Military clashes are not part of the story in “A House Made of Splinters.” Instead, it portrays children living in a temporary group foster home located in Lysychansk. But their fate is part of the larger story of war, with children facing neglect through the loss of family members in the conflict, or their parents’ alcoholism and mental illness resulting from war-related PTSD.

“Obviously there were social issues in this region already before the war started in 2014, but with the war being in their back garden, so to speak, for so many years, the resources slowly got drained,” filmmaker Simon Lereng Wilmont tells DW. He added that joblessness and the lack of support from the state have led to a spiral of social issues, “And that’s the more invisible but no less forceful consequences of having the war so close to your civil society.”

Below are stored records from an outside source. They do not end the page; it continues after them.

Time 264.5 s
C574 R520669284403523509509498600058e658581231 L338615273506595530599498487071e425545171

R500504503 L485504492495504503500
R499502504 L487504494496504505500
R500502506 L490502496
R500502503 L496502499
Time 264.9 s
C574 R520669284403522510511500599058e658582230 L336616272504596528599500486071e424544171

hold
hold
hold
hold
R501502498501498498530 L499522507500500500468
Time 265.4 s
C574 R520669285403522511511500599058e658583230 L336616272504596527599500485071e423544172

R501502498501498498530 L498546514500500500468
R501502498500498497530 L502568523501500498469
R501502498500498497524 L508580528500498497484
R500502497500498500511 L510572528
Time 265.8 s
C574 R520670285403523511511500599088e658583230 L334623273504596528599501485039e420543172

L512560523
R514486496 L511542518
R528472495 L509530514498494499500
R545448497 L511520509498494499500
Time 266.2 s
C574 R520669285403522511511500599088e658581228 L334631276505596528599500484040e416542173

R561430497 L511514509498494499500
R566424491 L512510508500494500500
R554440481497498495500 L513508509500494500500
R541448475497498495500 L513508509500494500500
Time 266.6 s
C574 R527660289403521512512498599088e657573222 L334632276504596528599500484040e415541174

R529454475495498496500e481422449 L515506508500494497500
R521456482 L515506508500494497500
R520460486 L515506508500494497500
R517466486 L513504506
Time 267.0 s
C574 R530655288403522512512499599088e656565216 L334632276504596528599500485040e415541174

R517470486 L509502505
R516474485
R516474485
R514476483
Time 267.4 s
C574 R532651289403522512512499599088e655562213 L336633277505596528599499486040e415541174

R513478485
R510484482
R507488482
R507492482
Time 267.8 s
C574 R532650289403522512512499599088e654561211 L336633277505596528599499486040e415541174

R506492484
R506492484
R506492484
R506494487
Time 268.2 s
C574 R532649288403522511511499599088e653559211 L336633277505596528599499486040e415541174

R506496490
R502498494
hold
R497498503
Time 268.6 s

“A House Made of Splinters” portrays children from these torn families as they land in the Lysychansk Centre in Eastern Ukraine, a shelter where they are taken care of for up to nine months while awaiting court custody decisions.

The documentary follows different children as they make friends in the shelter, wait for their parents to visit – they are often disappointed as the parents don’t show up – all while waiting for someone else to determine their fates.

Through their games and exchanges with the other children in the centre, the children indirectly reveal how, despite their young age, they already know way too much about substance abuse and domestic violence.

The women running the centre are also searching for long-term solutions for the children. For the lucky ones, a relative might accept to take them on, or a foster family might be found. But for the others, the overloaded state orphanage becomes the next home. An unexploded missile now stuck in the roof of the children’s shelter.

On February 24, the day of Russia’s full-scale invasion of Ukraine, the civil administration reacted very quickly and managed to get all the children from the shelter and Lysychansk state orphanage out of the area. They were brought to safety in the West; some of them even found refuge further into Europe later on, Wilmont reports.

Meanwhile, the area has been badly affected by bombing. Wilmont met members of the staff of the children’s home at the Kyiv premiere of the film, and they told him that a missile went through the roof of the living room of their shelter. But it didn’t explode. “So it’s just like stuck in the ceiling,” says Wilmont. “That gives you a really picturesque description of the situation right now.”